Cosecha de 2023

Mayo de 2023: La paciencia es una virtud.

Y ahora solo nos queda esperar…

El vino es arte, ciencia y mucha paciencia. Toda la emoción de la vendimia ya ha quedado atrás: la recolección, la fermentación, el prensado. Mi trabajo aquí en esta visita aún no ha terminado (siempre hay algo que hacer en una finca), pero mi estancia aquí ha llegado a su fin. Mañana vuelvo a Texas y dejo todo en las manos más competentes de Graham y Matías, que se encargarán de supervisar el vino mientras se transforma en algo etéreo, maravilloso y asombroso.

Ha sido una visita larga y productiva al viñedo. Al llegar, los últimos vestigios del verano aún se aferraban al lugar, al igual que las uvas. Con temperaturas que rondaban los 80s, las uvas alcanzaron la madurez y nos apresuramos a vendimiarlas. Ahora, seis semanas después, el otoño está en pleno apogeo. La máxima de hoy ni siquiera llegará a los 60 grados; los Andes están cubiertos de nieve y las vides, ya sin uvas, pronto se quedarán sin hojas, cuyo color ha pasado del verde intenso a los tonos dorados y rojizos apagados del otoño. El vino reposa en depósitos y barricas. Me encantaría tener algunas botellas para llevarme a casa, algo que demostrara todo nuestro esfuerzo. Por desgracia, la elaboración del vino lleva tiempo. La elaboración del vino tinto lleva mucho tiempo. Así que pasarán dos años y casi dos vendimias más antes de que sepamos realmente qué hemos conseguido en nuestra primera incursión en el mundo de la enología. Espero que esta añada sea mágica para todos, igual que este viaje lo ha sido para mí.

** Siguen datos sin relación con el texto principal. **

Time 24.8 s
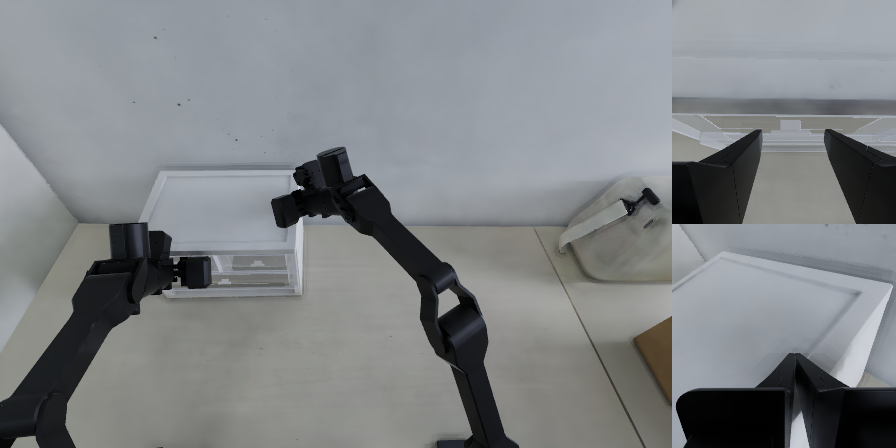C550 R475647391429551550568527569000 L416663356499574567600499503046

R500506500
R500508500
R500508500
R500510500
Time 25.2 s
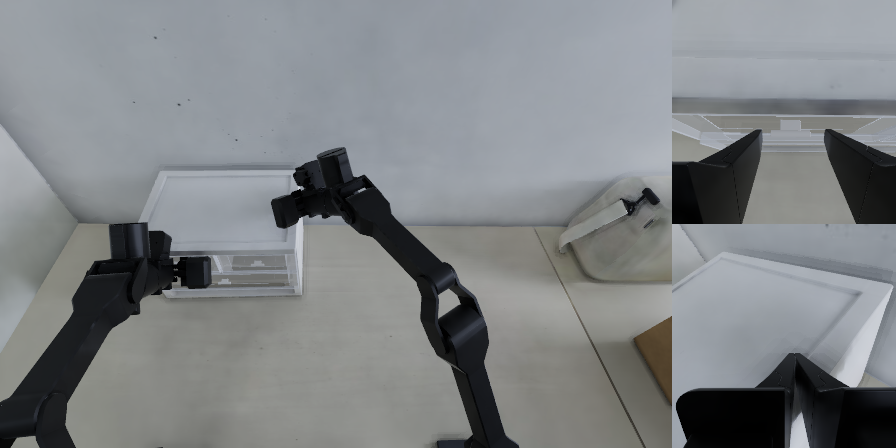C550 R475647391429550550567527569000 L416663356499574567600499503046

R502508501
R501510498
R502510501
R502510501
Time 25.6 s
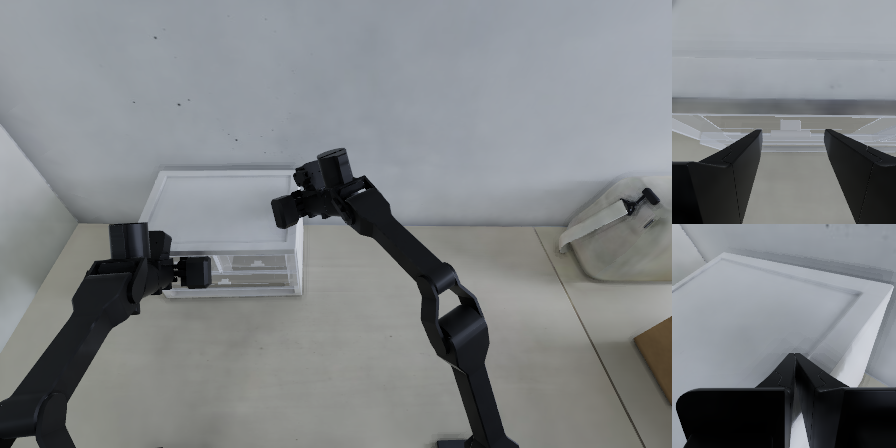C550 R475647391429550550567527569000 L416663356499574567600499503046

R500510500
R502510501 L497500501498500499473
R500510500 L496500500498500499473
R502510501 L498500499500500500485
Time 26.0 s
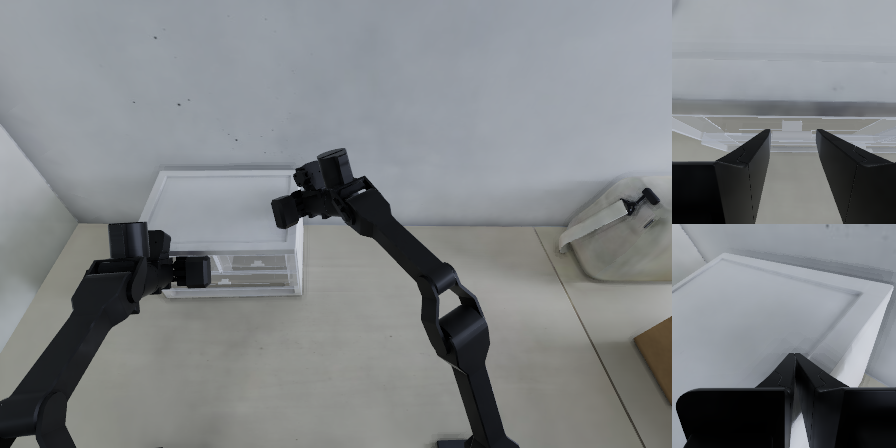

Considero que esta primera cosecha ha sido un éxito. Recogimos unos 610 kilogramos de uvas. Aunque habría sido más si los perros, los conejos y los pájaros no se hubieran dado un festín con la cosecha, es suficiente. Cuando visitamos el viñedo por primera vez el pasado mes de julio, en un estado de desorden y descuido por haber sido ignorado, no estábamos seguros de que las vides produjeran uvas este año. Mientras que algunas variedades, como la Petite Syrah, prosperaron, otras, como la Carmenère, tuvieron dificultades. El resultado final es una mezcla de campo con predominio de Petite Syrah y suficiente vino como para permitirnos ir familiarizándonos poco a poco con todo el proceso. Compramos algo de Cabernet Sauvignon y algo de Carmenère de viñas ya consolidadas, de lugares con raíces profundas y sabores óptimos. Es probable que todos esos vinos se mezclen un poco entre sí, aunque aún es demasiado pronto para saber cuál será el producto final. Disfrutamos con la ilusión que nos produce la llegada de esas primeras botellas de vinos de Viña Invictus.

La vida es maravillosa. El vino es una delicia. ¡Salud!